Cloud blurs the line, since a lot of cloud offerings are managed where you're really doing both at once when you define the managed offering.
Terraform is literally a program that looks at a declarative configuration file, looks at a state file, queries some APIs, and then submits some API calls. That is all it does.
There is no "infrastructure", or "config", or "cloud". It's literally just calling HTTPS APIs, the same way it would call a system call or a library function. Call function, pass input, receive output.
There is no magic sauce. There is no difference between it and any other tool that has a declarative configuration, a state, and operations to try to change things to match a desired state.
It's all configuration management. The words "infra", "orchestration", "cloud", etc is marketing bullshit. It's all just software.

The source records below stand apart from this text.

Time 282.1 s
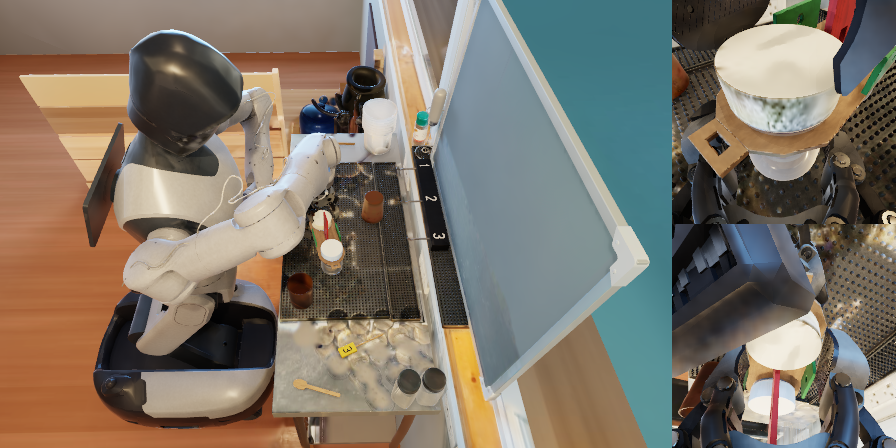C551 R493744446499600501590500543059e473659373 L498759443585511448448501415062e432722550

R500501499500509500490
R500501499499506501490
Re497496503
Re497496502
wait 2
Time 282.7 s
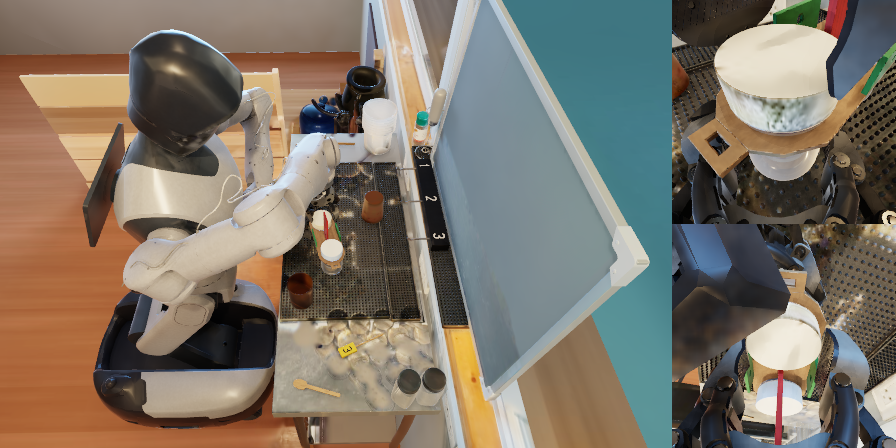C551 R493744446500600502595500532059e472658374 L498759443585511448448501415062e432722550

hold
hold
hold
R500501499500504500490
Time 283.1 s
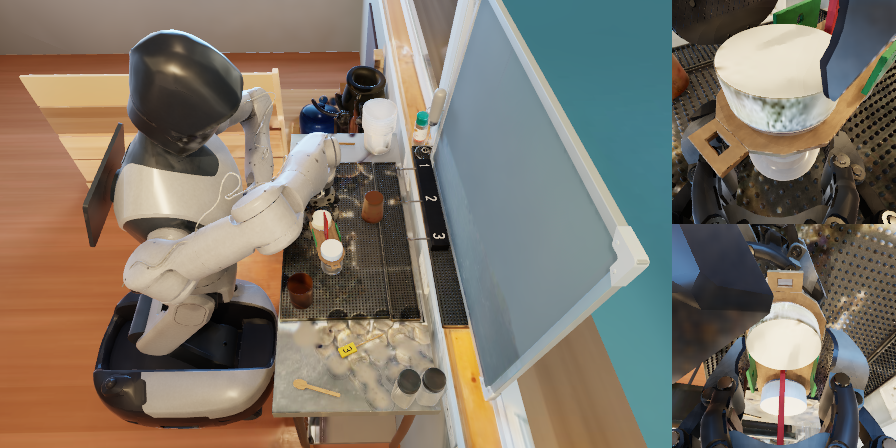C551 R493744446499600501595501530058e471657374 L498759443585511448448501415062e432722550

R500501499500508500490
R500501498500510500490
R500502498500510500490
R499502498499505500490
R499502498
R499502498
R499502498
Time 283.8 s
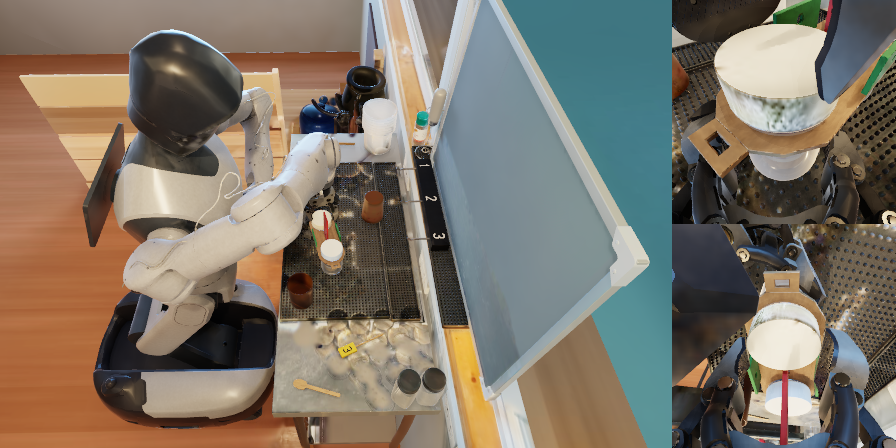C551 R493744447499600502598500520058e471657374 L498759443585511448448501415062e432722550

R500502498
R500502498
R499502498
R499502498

But there is a very real difference between "Deploying a server" and "Modifying configuration files on that server". The former used to require actual physical actions in a data center and it's only in the world of modern virtualization and clouds that it has become possible to do it through an API. Where as the latter used to require secure access to an individual physical machine, often over SSH after someone had done the physical work of setting it up. Again, it's only in the world of modern virtualization and clouds that you can start to do that through APIs.

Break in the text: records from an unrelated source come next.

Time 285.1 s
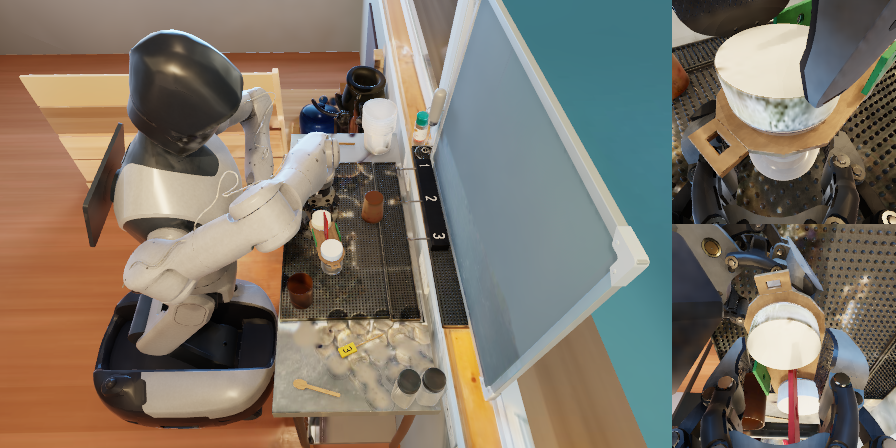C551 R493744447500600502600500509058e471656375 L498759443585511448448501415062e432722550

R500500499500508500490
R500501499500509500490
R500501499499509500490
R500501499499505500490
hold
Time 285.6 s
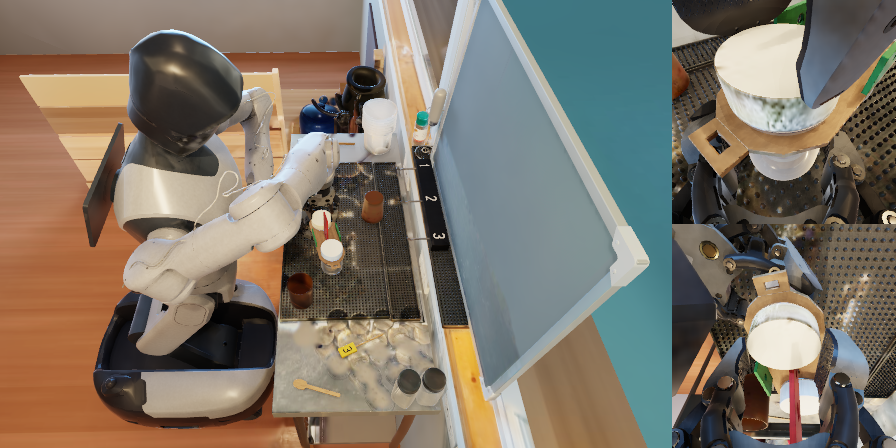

It is only modern clouds that has blurred the lines between these two by abstracting away the difference between the physical server and the software running on it behind APIs.

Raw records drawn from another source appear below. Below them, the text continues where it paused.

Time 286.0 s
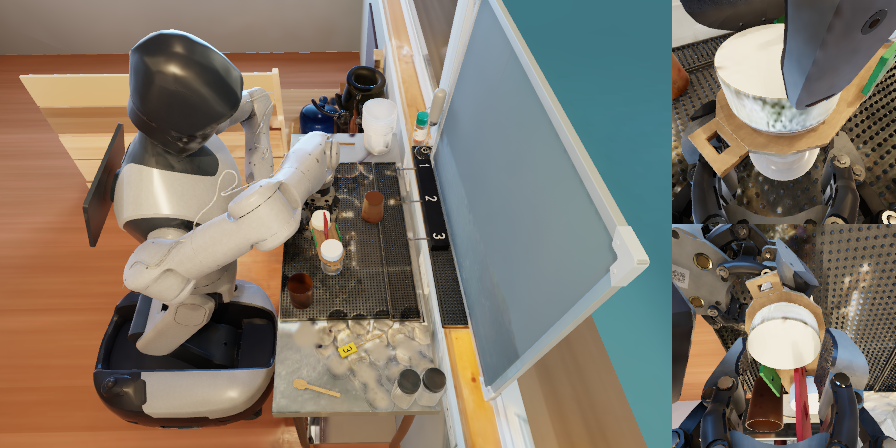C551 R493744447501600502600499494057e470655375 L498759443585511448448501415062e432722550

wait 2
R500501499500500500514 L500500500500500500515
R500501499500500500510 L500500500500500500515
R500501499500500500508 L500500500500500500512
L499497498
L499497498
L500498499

Conceptually, it can still useful to think of "infrastructure orchestration" and "configuration management" as different things and different categories. Like I said, in many cases cloud offerings significantly reduce the utility of those categorizations - because they often abstract both steps behind a unified API where you are launching virtual infrastructure (still largely using the same conceptions that were used when it was physical) and defining its configuration at the same time through the same interface.
None of this is marketing speak. It's just definitions and categorizations. Sometimes useful, sometimes not. And all of it is orthogonal to what terraform does do or should do. Whether or not terraform is "infrastructure orchestration", "configuration management" or both is neither here nor there for the definition of those terms and considerations of their utility.